Homework #2

Due: Tues, Jan 19

How to Submit

  1. Assign yourself to a “Group” in Canvas. Select “People” from the menu, then select the “Groups” tab. Click “Join” on a group whose name starts with “HW2”.

    • You must coordinate with your team members to all join the same group. When choosing a group, please use the smallest available group number.

    • Do not add yourself to a group unless you have already coordinated and everyone has agreed to be in a group together.

  2. Upload a single file named HW2.hs for your team for this assignment in Canvas. Only one team member needs to upload the file.

    • Your file must contain the names and ID numbers of each member of your group in a comment at the top of your file. This is to ensure that nobody changed the composition of your group.

    • Your file must compile without errors in GHCi. If some of your code does not work, comment it out. If your code does not compile, the TAs will evaluate it harshly!

    • Do not change the existing doctest comments in the template (the lines starting with >>> and the results underneath). However, you are free to add your own doctest comments in addition to the ones that are there. The TAs will grade using both doctest and manual inspection of your file. If needed, they may also load your file in GHCi to run additional tests.

    • If you can’t solve a problem, you can get partial credit by describing in comments what you tried and where you got stuck.
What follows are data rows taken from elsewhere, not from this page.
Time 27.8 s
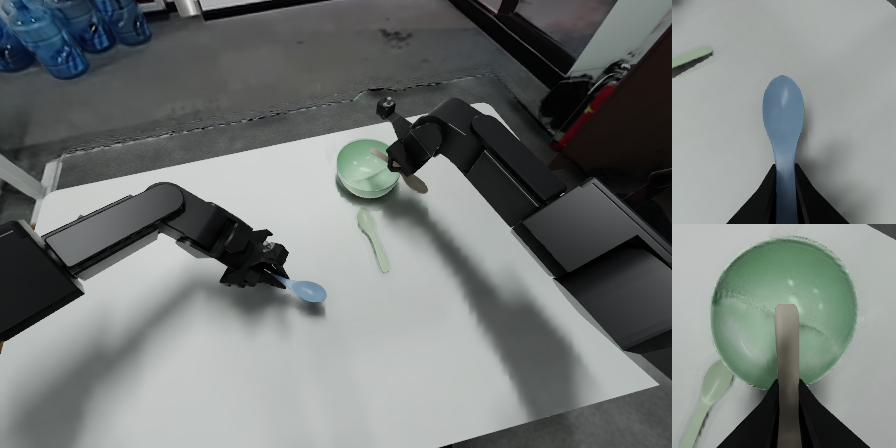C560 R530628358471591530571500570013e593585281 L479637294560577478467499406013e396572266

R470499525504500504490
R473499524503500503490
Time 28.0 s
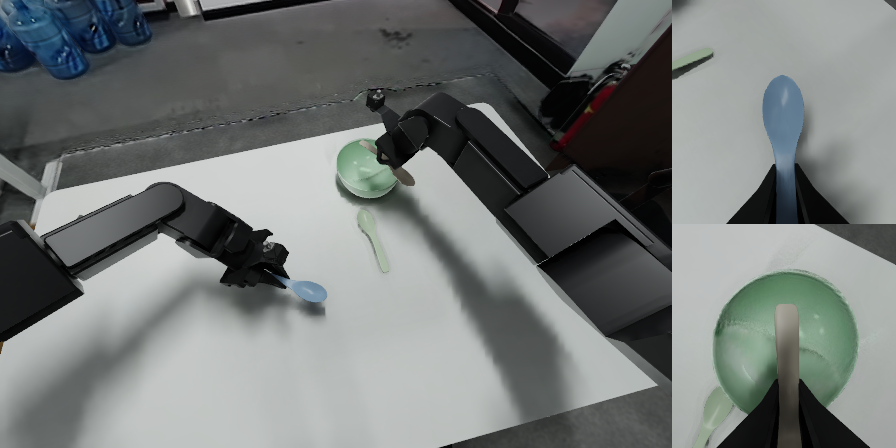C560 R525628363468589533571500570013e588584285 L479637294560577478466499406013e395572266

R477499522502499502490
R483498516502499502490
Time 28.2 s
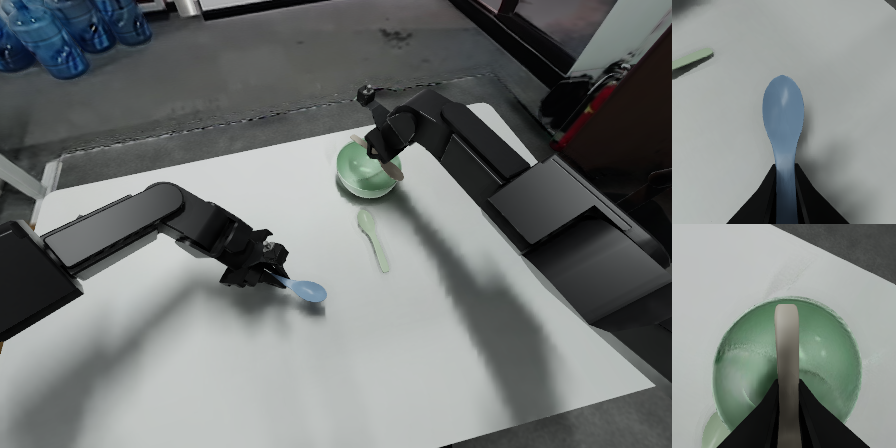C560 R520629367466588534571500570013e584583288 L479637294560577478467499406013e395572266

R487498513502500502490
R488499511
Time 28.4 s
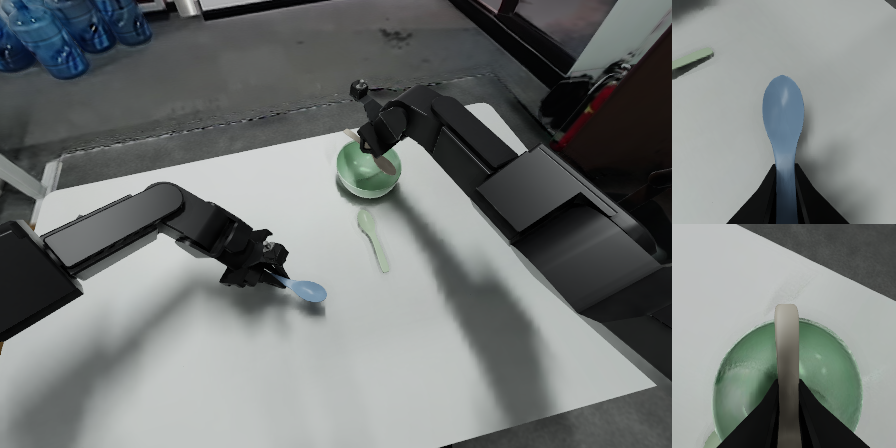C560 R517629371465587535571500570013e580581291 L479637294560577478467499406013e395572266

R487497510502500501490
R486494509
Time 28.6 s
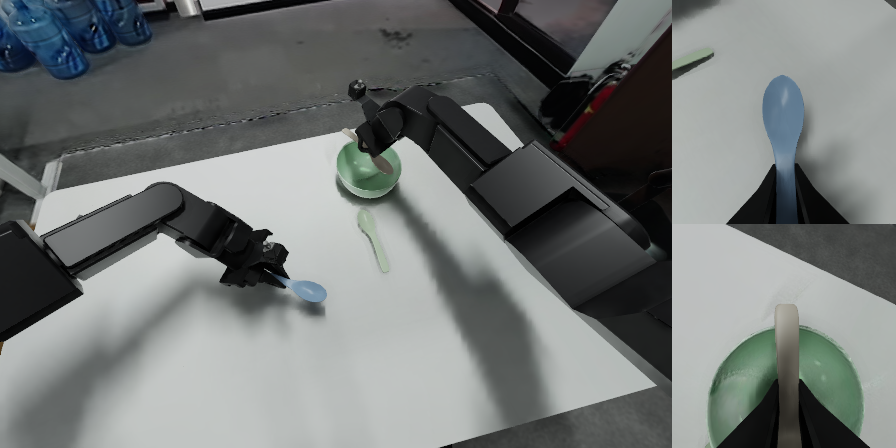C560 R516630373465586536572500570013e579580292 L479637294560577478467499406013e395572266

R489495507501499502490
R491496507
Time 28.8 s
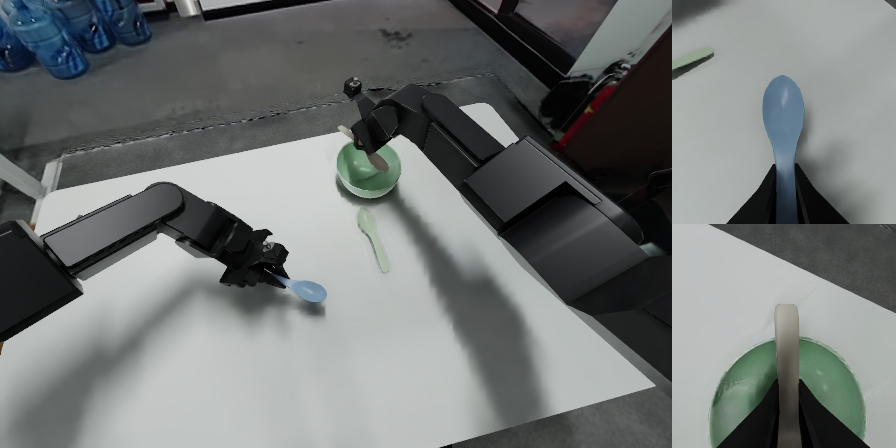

Often times, writing this out helps you get unstuck!

Description

The goal of this assignment is to further develop your functional programming skills. In particular, to get more practice working with data types and defining functions using pattern matching and recursion.

In this assignment, you’ll again be working with binary trees. However, the data type you’re using in this assignment is different from the tree data type from Homework 1 in two ways: First, the type of value stored in each node is now parameterized rather than fixed to Int. This means that you can have trees of integers, characters, boolean values, functions, or any other Haskell type. Second, the unary Leaf constructor has been replaced by a nullary End constructor. This is more flexible since it doesn’t require every node in a tree to have either zero or two children.

Download this template (HW2.template.hs), rename it to HW2.hs, and enter your solutions directly in the file.

For each undefined function in the template, you should:

  1. Write the appropriate type of the function.
  2. Implement the function.

As before, the comment preceding each function gives a brief English description of what the function should do. Additionally, each comment contains doctest examples that illustrate the intended behavior of the function. You can use these examples both to help understand the intended behavior of the function, and as unit tests.

I’ve given the type of the last function you must implement since it involves a type class constraint. The constraint Eq a => means that the function will work for all trees that contain values that can be checked for equality (like integers, characters, and booleans).

Besides Haskell lists and the types defined in the template, you’ll also need Haskell’s Maybe data type. We covered this briefly in class, but if you need a refresher, see Chapter 3 of Brent Yorgey’s Intro to Haskell.